= Vincenzo Massilla =

Vincenzo Massilla (October 22, 1499, in Atella – February 1, 1580, in Bari) was a jurist and Italian politician.

His parents were Guglielmo, a doctor, and Berardina de Simeone di Venosa, he moved to Naples when he was 12 years old. He studied letters and then later, law. In 1519 he moved to Salerno, following the lessons of jurisconsults such as Giovanni Nicola de Vicariis, Roberto Maranta and Severo de Petrutiis. He returned to Naples and obtained his degree. He started a forensic practice, but due to the foot and mouth disease epidemic of that period, he settled in Trani, working as a royal judge.
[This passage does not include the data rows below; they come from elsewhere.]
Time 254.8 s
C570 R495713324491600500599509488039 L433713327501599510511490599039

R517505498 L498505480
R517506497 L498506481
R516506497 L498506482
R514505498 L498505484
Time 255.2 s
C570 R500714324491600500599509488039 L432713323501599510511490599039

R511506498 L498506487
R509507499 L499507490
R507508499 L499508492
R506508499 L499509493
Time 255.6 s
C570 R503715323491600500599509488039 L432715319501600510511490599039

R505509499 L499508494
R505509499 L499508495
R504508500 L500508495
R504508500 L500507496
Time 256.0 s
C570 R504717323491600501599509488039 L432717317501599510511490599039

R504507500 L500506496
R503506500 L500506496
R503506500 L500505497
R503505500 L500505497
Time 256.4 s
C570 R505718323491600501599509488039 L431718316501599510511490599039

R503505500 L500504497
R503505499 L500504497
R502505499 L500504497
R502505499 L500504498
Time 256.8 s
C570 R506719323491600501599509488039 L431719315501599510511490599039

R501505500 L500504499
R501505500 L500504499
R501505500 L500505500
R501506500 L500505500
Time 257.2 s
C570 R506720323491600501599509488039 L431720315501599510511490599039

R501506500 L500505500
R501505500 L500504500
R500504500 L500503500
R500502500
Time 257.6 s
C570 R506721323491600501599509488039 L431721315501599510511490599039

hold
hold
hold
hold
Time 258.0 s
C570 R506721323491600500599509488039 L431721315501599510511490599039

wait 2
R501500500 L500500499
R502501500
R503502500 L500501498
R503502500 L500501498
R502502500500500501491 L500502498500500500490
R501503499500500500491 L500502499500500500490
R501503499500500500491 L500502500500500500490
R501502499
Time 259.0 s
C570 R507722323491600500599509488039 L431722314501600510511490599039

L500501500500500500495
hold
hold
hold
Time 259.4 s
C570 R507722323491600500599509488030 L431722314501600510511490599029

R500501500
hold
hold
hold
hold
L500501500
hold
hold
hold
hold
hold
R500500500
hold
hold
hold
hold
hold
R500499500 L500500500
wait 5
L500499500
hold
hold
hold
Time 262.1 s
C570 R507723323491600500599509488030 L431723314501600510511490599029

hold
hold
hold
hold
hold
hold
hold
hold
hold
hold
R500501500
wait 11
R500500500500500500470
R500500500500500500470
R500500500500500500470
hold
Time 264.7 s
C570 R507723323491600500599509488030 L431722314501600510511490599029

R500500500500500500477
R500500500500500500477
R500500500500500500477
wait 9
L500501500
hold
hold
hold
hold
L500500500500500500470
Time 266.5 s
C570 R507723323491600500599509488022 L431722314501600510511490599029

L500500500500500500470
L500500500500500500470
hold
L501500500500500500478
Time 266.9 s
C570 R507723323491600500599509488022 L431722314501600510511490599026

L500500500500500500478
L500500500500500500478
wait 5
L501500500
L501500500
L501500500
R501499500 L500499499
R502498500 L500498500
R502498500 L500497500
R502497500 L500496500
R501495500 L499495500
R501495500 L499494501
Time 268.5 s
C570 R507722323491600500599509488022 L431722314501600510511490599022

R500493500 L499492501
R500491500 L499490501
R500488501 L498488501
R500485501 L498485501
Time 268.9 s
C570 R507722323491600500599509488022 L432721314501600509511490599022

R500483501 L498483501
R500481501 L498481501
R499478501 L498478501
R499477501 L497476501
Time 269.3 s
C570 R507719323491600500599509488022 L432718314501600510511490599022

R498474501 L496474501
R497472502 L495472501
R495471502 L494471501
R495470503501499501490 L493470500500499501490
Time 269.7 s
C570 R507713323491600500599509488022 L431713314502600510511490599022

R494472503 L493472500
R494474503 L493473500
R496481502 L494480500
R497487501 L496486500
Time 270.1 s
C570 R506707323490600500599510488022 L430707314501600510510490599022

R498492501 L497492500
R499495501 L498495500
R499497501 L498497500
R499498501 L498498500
Afterwards, he went to Bari and married Terenzia Filippucci, daughter of a notary. In the Apulian capital, he became a well-known jurist and formed a strong relationship with queen Bona Sforza, becoming a trusted advisor. In 1530 he was the governor of Conversano, and in 1538 he had the same position as Rossano. Having been widowed in 1534, he remarried five years later with the nineteen year old Antonia Ventura. Between 1545 and 1549, Massilla moved to Cracovia as auditor general of the feudal state possessed by Bona Sforza in Southern Italy.

In 1550, he stayed for three months in Padua, to edit the publication of his commentaries. He died in Bari in 1580. During his life, he wrote many different works, the majority of which have been lost. Only two have been published: "Commentarii super consuetudinibus praeclarae civitatis Bari" started in Cracovia and finished in Padua, and "Cronaca sulle famiglie nobili di Bari" (Cronicles of the noble families of Bari), published in 1881 by the Neapolitan scholar Francesco Bonazzi.